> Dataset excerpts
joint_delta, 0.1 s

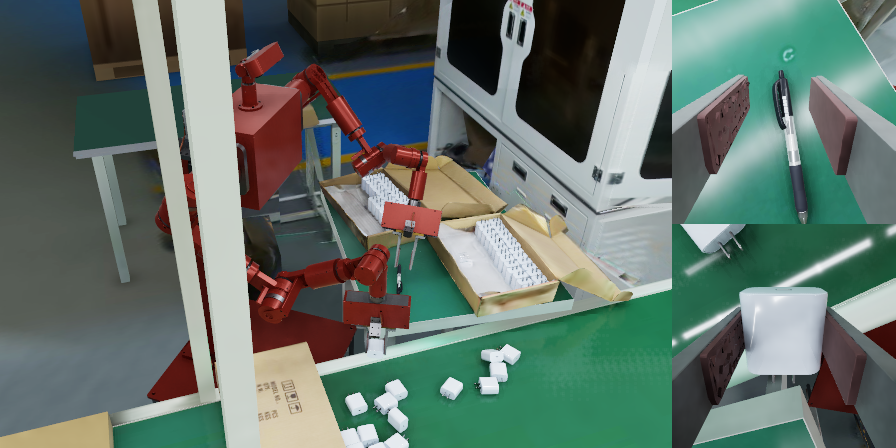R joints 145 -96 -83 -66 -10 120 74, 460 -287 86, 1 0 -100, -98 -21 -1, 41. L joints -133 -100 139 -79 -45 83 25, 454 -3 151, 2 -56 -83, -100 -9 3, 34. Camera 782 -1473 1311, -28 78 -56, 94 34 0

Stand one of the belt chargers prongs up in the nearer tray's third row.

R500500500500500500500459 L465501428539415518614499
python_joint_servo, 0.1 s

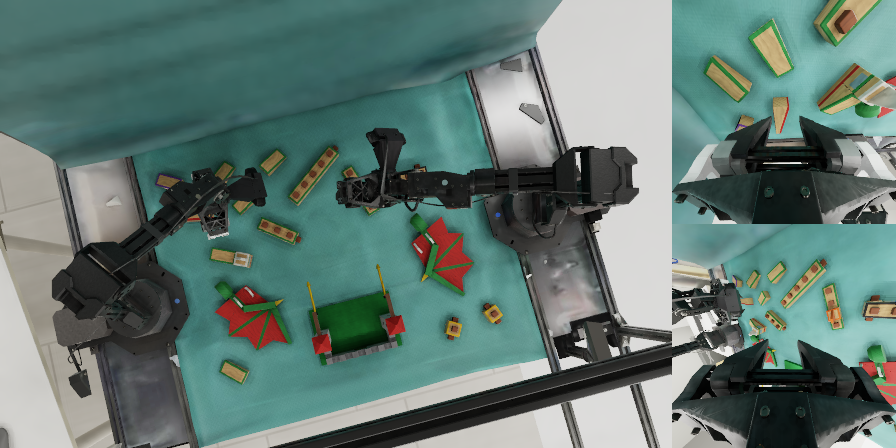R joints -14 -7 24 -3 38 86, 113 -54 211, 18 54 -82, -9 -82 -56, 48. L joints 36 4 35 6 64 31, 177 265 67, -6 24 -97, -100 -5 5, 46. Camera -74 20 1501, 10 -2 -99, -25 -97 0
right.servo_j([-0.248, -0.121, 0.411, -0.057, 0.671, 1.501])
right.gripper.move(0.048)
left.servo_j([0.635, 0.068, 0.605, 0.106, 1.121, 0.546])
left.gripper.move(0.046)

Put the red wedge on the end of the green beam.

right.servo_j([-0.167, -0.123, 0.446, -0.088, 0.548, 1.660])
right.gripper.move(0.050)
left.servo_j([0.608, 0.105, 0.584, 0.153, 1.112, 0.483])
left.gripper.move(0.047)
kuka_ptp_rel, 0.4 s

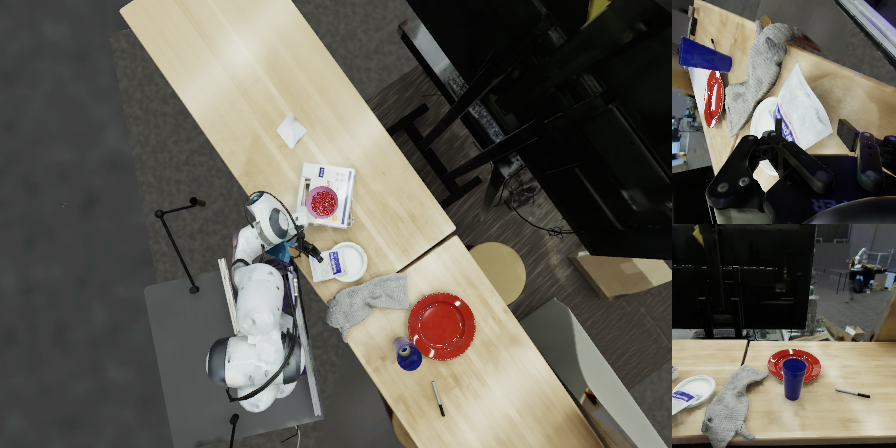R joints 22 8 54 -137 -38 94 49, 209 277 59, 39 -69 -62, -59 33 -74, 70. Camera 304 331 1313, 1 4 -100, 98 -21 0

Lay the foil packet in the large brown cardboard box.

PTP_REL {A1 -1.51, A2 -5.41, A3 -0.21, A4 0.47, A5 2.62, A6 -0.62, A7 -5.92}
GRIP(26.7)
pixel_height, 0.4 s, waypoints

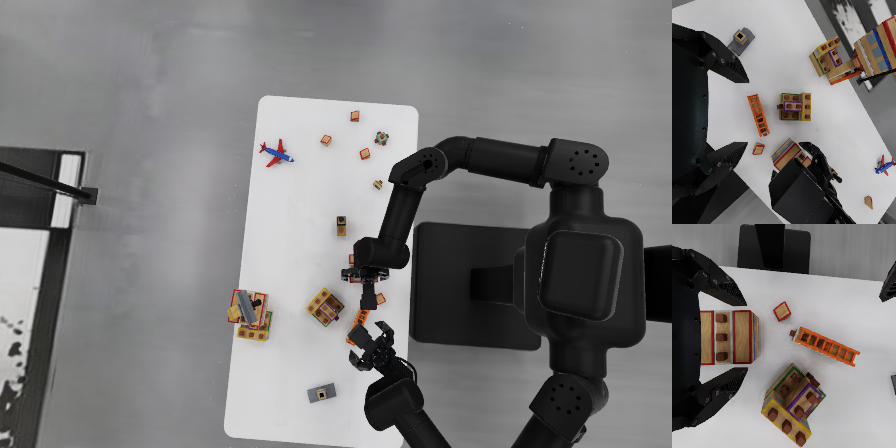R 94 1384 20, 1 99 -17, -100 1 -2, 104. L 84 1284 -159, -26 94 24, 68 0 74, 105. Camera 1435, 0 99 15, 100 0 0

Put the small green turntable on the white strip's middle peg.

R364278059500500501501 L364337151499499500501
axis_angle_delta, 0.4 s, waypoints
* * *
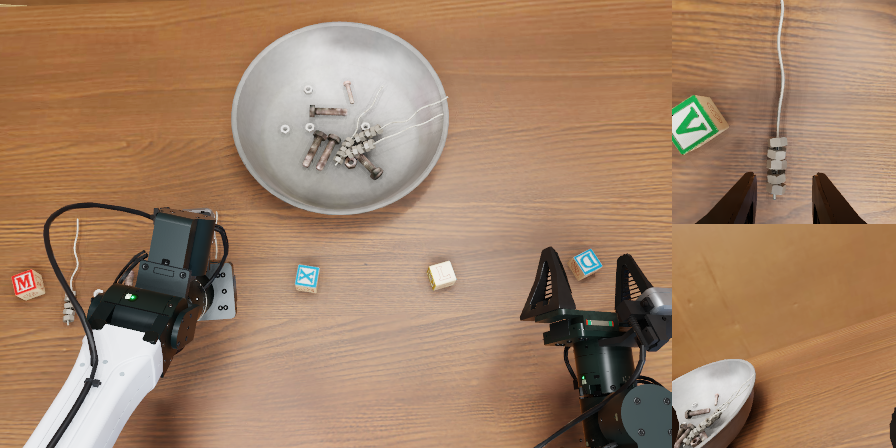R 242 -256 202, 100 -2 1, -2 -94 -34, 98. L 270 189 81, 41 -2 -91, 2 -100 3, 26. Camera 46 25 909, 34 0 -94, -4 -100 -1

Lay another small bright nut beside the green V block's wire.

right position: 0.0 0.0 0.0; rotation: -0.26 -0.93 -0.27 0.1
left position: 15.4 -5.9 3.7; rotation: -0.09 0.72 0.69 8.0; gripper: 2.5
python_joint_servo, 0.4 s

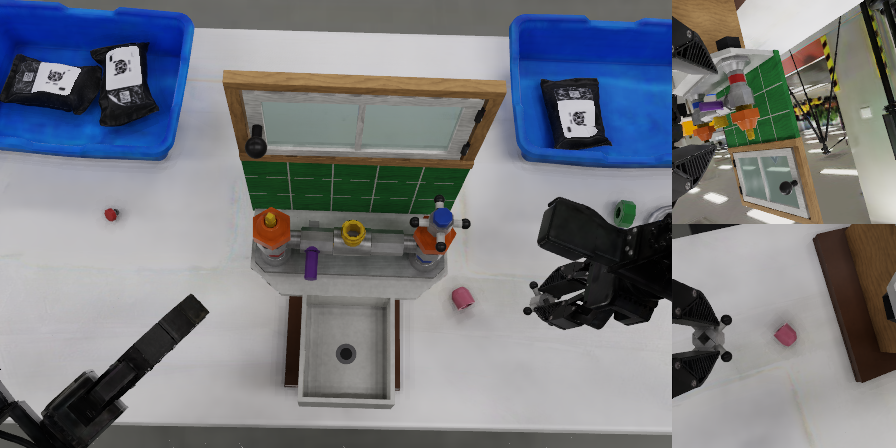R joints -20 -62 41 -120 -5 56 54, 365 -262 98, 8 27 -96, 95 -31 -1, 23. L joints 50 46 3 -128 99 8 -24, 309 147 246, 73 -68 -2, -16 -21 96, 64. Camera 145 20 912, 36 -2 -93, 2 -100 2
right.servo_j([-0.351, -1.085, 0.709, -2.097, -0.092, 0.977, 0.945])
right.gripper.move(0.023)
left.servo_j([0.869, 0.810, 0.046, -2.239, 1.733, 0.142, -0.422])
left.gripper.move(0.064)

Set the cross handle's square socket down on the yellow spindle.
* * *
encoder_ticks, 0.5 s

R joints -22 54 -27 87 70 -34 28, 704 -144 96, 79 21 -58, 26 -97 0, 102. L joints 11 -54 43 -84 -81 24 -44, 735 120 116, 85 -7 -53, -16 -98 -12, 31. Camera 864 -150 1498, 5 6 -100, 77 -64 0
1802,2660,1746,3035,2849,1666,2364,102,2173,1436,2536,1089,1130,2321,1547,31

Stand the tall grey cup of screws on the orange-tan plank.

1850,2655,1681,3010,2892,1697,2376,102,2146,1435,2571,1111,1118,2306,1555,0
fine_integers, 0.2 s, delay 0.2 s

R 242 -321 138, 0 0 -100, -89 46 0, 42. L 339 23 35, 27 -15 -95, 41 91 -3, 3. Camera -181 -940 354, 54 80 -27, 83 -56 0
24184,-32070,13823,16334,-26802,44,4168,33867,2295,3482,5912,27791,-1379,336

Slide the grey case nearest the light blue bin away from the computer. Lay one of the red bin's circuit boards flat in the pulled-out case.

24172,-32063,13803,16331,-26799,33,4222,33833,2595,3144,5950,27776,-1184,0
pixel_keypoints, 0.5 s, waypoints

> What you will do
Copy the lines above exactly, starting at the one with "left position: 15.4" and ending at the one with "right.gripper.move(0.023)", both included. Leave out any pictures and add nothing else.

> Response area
left position: 15.4 -5.9 3.7; rotation: -0.09 0.72 0.69 8.0; gripper: 2.5
python_joint_servo, 0.4 s

R joints -20 -62 41 -120 -5 56 54, 365 -262 98, 8 27 -96, 95 -31 -1, 23. L joints 50 46 3 -128 99 8 -24, 309 147 246, 73 -68 -2, -16 -21 96, 64. Camera 145 20 912, 36 -2 -93, 2 -100 2
right.servo_j([-0.351, -1.085, 0.709, -2.097, -0.092, 0.977, 0.945])
right.gripper.move(0.023)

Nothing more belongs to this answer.